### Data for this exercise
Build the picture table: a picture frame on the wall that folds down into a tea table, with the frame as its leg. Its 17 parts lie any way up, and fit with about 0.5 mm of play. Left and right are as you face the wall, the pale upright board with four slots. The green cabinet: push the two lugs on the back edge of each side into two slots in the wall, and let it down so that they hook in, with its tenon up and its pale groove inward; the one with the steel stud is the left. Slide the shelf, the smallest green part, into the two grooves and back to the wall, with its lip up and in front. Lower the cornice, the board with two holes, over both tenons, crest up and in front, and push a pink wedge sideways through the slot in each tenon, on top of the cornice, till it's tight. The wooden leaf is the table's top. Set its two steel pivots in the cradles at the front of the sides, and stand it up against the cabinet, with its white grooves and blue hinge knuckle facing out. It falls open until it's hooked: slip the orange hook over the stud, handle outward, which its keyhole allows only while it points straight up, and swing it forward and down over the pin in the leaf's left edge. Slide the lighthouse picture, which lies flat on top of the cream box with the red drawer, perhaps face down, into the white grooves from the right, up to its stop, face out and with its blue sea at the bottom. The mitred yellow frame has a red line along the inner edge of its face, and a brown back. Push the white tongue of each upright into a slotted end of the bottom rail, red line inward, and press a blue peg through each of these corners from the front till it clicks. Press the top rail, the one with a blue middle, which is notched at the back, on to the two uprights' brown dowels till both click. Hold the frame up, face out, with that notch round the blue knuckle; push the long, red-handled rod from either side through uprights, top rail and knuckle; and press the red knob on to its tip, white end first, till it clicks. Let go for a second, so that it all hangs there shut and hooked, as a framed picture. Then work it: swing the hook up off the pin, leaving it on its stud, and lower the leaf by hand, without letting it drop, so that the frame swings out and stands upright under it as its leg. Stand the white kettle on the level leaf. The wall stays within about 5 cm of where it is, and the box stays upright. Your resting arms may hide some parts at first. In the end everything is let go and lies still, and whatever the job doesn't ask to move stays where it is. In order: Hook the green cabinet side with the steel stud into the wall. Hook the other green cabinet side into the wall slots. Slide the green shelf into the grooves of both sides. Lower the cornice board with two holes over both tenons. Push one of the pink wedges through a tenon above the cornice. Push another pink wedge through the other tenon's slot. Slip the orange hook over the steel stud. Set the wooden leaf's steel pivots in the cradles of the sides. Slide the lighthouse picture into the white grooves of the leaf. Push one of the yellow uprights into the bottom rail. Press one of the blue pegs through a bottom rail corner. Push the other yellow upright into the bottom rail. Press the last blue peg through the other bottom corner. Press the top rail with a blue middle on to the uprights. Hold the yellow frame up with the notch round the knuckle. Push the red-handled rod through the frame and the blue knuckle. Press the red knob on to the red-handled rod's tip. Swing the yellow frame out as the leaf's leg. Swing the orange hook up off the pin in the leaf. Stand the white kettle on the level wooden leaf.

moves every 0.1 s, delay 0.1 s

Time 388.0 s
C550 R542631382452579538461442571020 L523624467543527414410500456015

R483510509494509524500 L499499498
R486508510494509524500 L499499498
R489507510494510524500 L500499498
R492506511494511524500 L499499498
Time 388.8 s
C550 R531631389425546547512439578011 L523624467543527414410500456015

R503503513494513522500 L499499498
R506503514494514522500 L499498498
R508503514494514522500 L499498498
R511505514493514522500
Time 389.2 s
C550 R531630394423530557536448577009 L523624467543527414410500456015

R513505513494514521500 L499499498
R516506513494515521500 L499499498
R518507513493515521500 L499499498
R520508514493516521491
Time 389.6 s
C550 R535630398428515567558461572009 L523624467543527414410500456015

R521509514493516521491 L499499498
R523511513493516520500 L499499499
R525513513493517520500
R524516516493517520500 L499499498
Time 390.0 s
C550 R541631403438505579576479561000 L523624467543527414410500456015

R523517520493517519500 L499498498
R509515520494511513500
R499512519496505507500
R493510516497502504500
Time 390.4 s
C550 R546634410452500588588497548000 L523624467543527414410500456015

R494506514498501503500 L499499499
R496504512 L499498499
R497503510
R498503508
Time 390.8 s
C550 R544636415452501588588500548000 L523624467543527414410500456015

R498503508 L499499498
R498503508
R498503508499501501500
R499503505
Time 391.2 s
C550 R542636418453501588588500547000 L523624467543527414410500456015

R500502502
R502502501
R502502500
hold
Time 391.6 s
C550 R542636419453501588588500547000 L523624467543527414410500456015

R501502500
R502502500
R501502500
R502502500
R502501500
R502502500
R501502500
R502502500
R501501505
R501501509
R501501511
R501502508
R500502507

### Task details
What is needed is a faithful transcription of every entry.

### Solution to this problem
Build the picture table: a picture frame on the wall that folds down into a tea table, with the frame as its leg. Its 17 parts lie any way up, and fit with about 0.5 mm of play. Left and right are as you face the wall, the pale upright board with four slots. The green cabinet: push the two lugs on the back edge of each side into two slots in the wall, and let it down so that they hook in, with its tenon up and its pale groove inward; the one with the steel stud is the left. Slide the shelf, the smallest green part, into the two grooves and back to the wall, with its lip up and in front. Lower the cornice, the board with two holes, over both tenons, crest up and in front, and push a pink wedge sideways through the slot in each tenon, on top of the cornice, till it's tight. The wooden leaf is the table's top. Set its two steel pivots in the cradles at the front of the sides, and stand it up against the cabinet, with its white grooves and blue hinge knuckle facing out. It falls open until it's hooked: slip the orange hook over the stud, handle outward, which its keyhole allows only while it points straight up, and swing it forward and down over the pin in the leaf's left edge. Slide the lighthouse picture, which lies flat on top of the cream box with the red drawer, perhaps face down, into the white grooves from the right, up to its stop, face out and with its blue sea at the bottom. The mitred yellow frame has a red line along the inner edge of its face, and a brown back. Push the white tongue of each upright into a slotted end of the bottom rail, red line inward, and press a blue peg through each of these corners from the front till it clicks. Press the top rail, the one with a blue middle, which is notched at the back, on to the two uprights' brown dowels till both click. Hold the frame up, face out, with that notch round the blue knuckle; push the long, red-handled rod from either side through uprights, top rail and knuckle; and press the red knob on to its tip, white end first, till it clicks. Let go for a second, so that it all hangs there shut and hooked, as a framed picture. Then work it: swing the hook up off the pin, leaving it on its stud, and lower the leaf by hand, without letting it drop, so that the frame swings out and stands upright under it as its leg. Stand the white kettle on the level leaf. The wall stays within about 5 cm of where it is, and the box stays upright. Your resting arms may hide some parts at first. In the end everything is let go and lies still, and whatever the job doesn't ask to move stays where it is. In order: Hook the green cabinet side with the steel stud into the wall. Hook the other green cabinet side into the wall slots. Slide the green shelf into the grooves of both sides. Lower the cornice board with two holes over both tenons. Push one of the pink wedges through a tenon above the cornice. Push another pink wedge through the other tenon's slot. Slip the orange hook over the steel stud. Set the wooden leaf's steel pivots in the cradles of the sides. Slide the lighthouse picture into the white grooves of the leaf. Push one of the yellow uprights into the bottom rail. Press one of the blue pegs through a bottom rail corner. Push the other yellow upright into the bottom rail. Press the last blue peg through the other bottom corner. Press the top rail with a blue middle on to the uprights. Hold the yellow frame up with the notch round the knuckle. Push the red-handled rod through the frame and the blue knuckle. Press the red knob on to the red-handled rod's tip. Swing the yellow frame out as the leaf's leg. Swing the orange hook up off the pin in the leaf. Stand the white kettle on the level wooden leaf.

moves every 0.1 s, delay 0.1 s

Time 388.0 s
C550 R542631382452579538461442571020 L523624467543527414410500456015

R483510509494509524500 L499499498
R486508510494509524500 L499499498
R489507510494510524500 L500499498
R492506511494511524500 L499499498
Time 388.8 s
C550 R531631389425546547512439578011 L523624467543527414410500456015

R503503513494513522500 L499499498
R506503514494514522500 L499498498
R508503514494514522500 L499498498
R511505514493514522500
Time 389.2 s
C550 R531630394423530557536448577009 L523624467543527414410500456015

R513505513494514521500 L499499498
R516506513494515521500 L499499498
R518507513493515521500 L499499498
R520508514493516521491
Time 389.6 s
C550 R535630398428515567558461572009 L523624467543527414410500456015

R521509514493516521491 L499499498
R523511513493516520500 L499499499
R525513513493517520500
R524516516493517520500 L499499498
Time 390.0 s
C550 R541631403438505579576479561000 L523624467543527414410500456015

R523517520493517519500 L499498498
R509515520494511513500
R499512519496505507500
R493510516497502504500
Time 390.4 s
C550 R546634410452500588588497548000 L523624467543527414410500456015

R494506514498501503500 L499499499
R496504512 L499498499
R497503510
R498503508
Time 390.8 s
C550 R544636415452501588588500548000 L523624467543527414410500456015

R498503508 L499499498
R498503508
R498503508499501501500
R499503505
Time 391.2 s
C550 R542636418453501588588500547000 L523624467543527414410500456015

R500502502
R502502501
R502502500
hold
Time 391.6 s
C550 R542636419453501588588500547000 L523624467543527414410500456015

R501502500
R502502500
R501502500
R502502500
R502501500
R502502500
R501502500
R502502500
R501501505
R501501509
R501501511
R501502508
R500502507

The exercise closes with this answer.